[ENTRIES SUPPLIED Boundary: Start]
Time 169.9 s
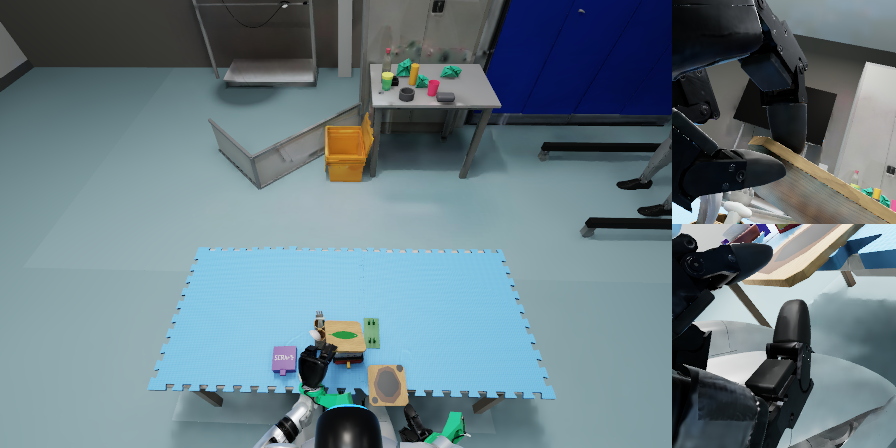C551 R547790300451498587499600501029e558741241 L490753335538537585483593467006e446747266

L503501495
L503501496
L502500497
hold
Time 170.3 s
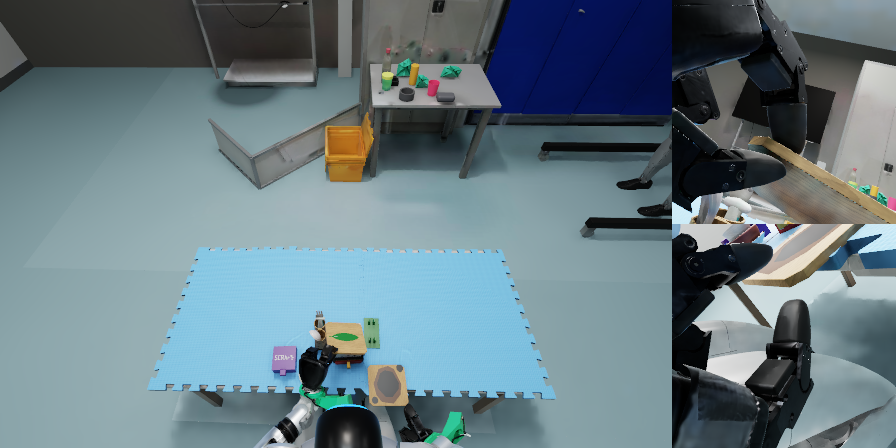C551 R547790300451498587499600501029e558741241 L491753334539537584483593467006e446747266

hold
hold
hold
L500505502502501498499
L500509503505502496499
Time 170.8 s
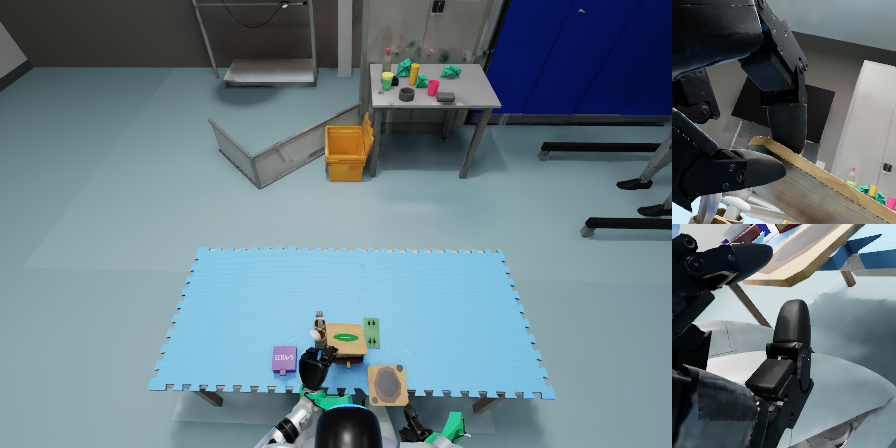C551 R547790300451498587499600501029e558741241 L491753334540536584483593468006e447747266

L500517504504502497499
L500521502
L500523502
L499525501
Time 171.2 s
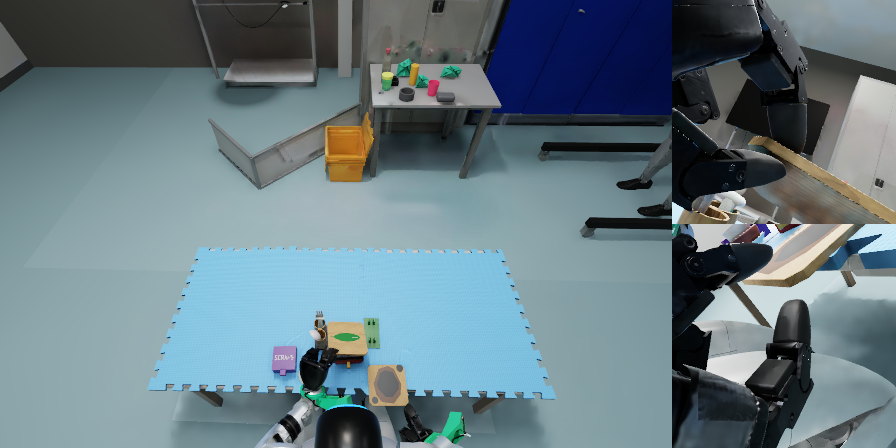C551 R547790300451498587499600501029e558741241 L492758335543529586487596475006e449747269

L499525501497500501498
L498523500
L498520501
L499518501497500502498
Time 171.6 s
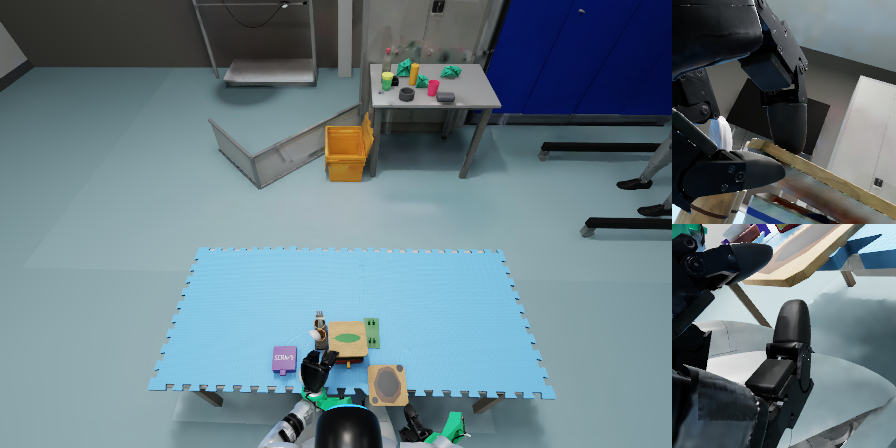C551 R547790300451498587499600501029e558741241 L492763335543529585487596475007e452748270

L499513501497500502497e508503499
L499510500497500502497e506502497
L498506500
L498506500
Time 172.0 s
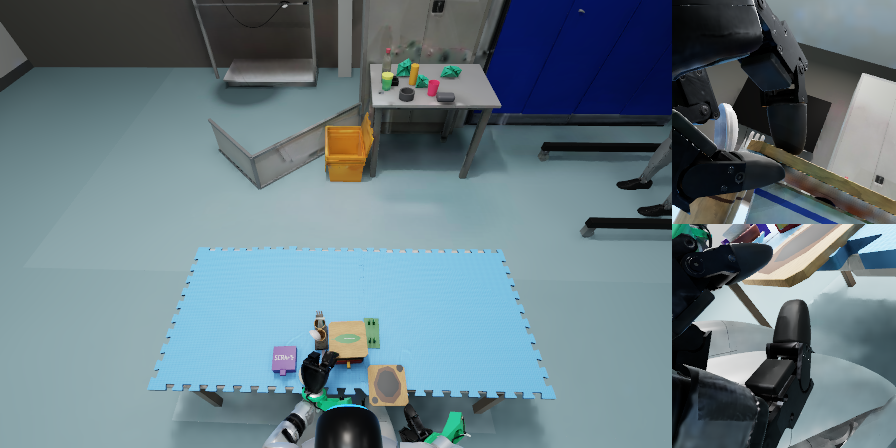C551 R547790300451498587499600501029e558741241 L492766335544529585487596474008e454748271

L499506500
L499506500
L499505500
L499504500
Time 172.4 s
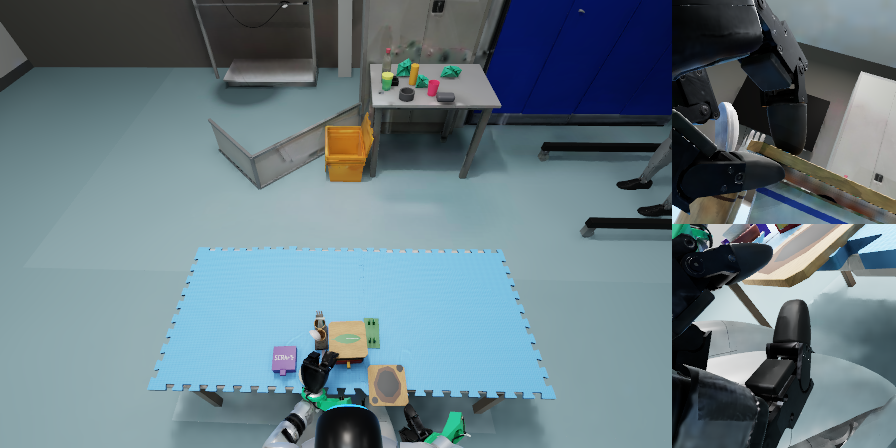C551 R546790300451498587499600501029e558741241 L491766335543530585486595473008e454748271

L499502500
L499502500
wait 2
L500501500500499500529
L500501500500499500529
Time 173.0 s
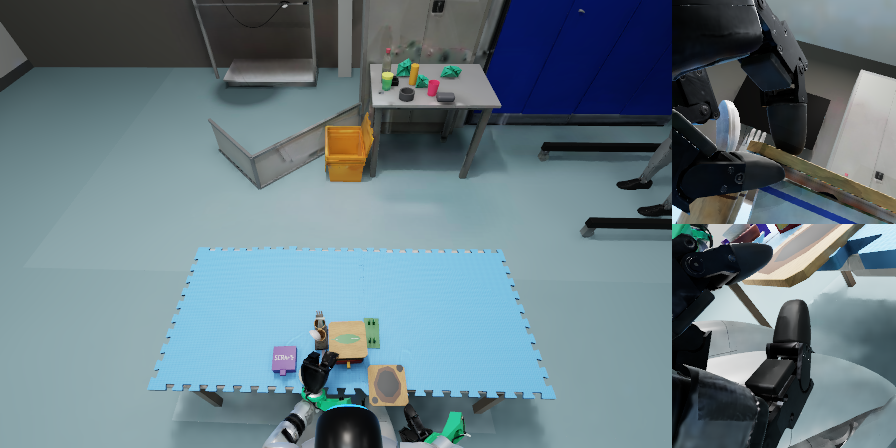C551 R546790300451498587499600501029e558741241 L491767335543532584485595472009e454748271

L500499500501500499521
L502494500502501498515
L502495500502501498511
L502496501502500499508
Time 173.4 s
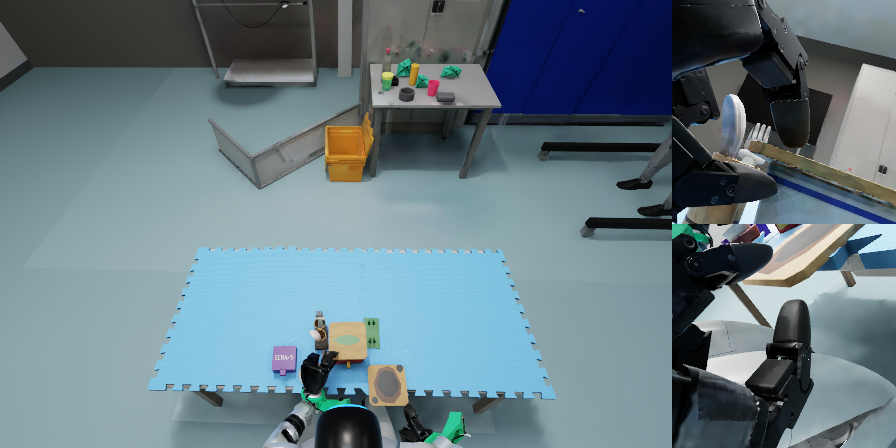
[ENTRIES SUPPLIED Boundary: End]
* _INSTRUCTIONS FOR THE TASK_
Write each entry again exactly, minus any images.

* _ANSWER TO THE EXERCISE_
Time 169.9 s
C551 R547790300451498587499600501029e558741241 L490753335538537585483593467006e446747266

L503501495
L503501496
L502500497
hold
Time 170.3 s
C551 R547790300451498587499600501029e558741241 L491753334539537584483593467006e446747266

hold
hold
hold
L500505502502501498499
L500509503505502496499
Time 170.8 s
C551 R547790300451498587499600501029e558741241 L491753334540536584483593468006e447747266

L500517504504502497499
L500521502
L500523502
L499525501
Time 171.2 s
C551 R547790300451498587499600501029e558741241 L492758335543529586487596475006e449747269

L499525501497500501498
L498523500
L498520501
L499518501497500502498
Time 171.6 s
C551 R547790300451498587499600501029e558741241 L492763335543529585487596475007e452748270

L499513501497500502497e508503499
L499510500497500502497e506502497
L498506500
L498506500
Time 172.0 s
C551 R547790300451498587499600501029e558741241 L492766335544529585487596474008e454748271

L499506500
L499506500
L499505500
L499504500
Time 172.4 s
C551 R546790300451498587499600501029e558741241 L491766335543530585486595473008e454748271

L499502500
L499502500
wait 2
L500501500500499500529
L500501500500499500529
Time 173.0 s
C551 R546790300451498587499600501029e558741241 L491767335543532584485595472009e454748271

L500499500501500499521
L502494500502501498515
L502495500502501498511
L502496501502500499508
Time 173.4 s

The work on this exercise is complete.